The U.S. District Court for the Southern District of New York recently declared unconstitutional New York City’s ban on advertising in vehicles other than exempted taxis. Under the city’s program, medallion and certain other taxis could display advertising, including seat-back television content and advertising, but other for-hire vehicles (“FHVs”), like those used for Lyft and Uber rideshare services could not do the same. Vugo, Inc., a seat-back video advertising company, challenge New York City’s regulations on ground that distinction between taxis and other FHVs violated the First Amendment. On the parties’ cross motions for summary judgment, the district court agreed.
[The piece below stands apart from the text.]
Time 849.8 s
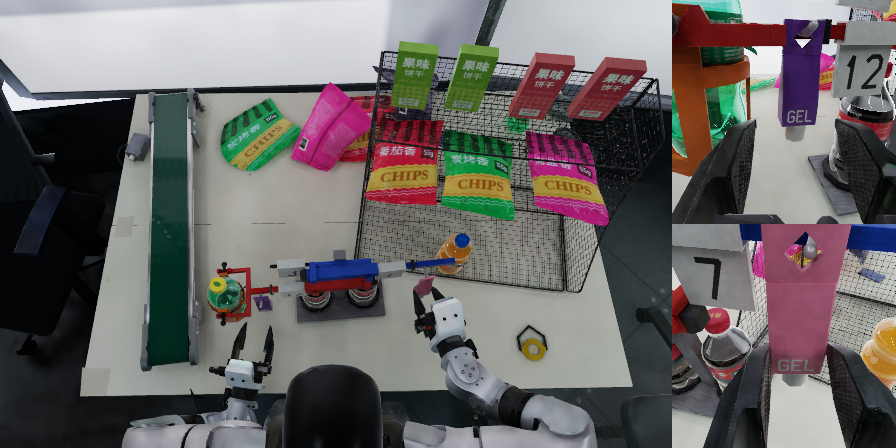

The court reviewed the regulations under Central Hudson’s four-part commercial speech test. Under that test, if the speech regulated is neither false nor unlawful (a component not at issue in this case) and the government can show a substantial interest to justify its regulation, the court then considers whether regulation directly advances the government’s interest and whether it is narrowly drawn and not more extensive than necessary to serve the interest.
On the second prong, the court agreed with New York City that its interest in regulating vehicle advertisements as annoyances to passengers was substantial—but beyond that point the city’s arguments fared worse. Most problematic for the court was the city’s justification for allowing advertising in taxis but not other FHVs: that the advertisements allowed operators to offset the cost of expensive ride- and fare-monitoring equipment the city required taxis to maintain. That justification for the distinction shared no relationship to the city’s concerns about passenger annoyances, however. That is, the advertisement were equally annoying irrespective of whether they helped offset other costs. And because the taxi exemption allowed advertising for more than 370,000 daily trips, the court doubted its ability to advance the city’s aesthetic interests.
The court also found the exemption lacking with respect to Central Hudson’s fourth prong. Though it noted that commercial speech test does not require cities to employ the least restrictive means to achieve their goals, it concluded New York City’s outright prohibition on advertising in FHV was far too broad.
The court’s suggested alternative: just let passengers turn the ads off.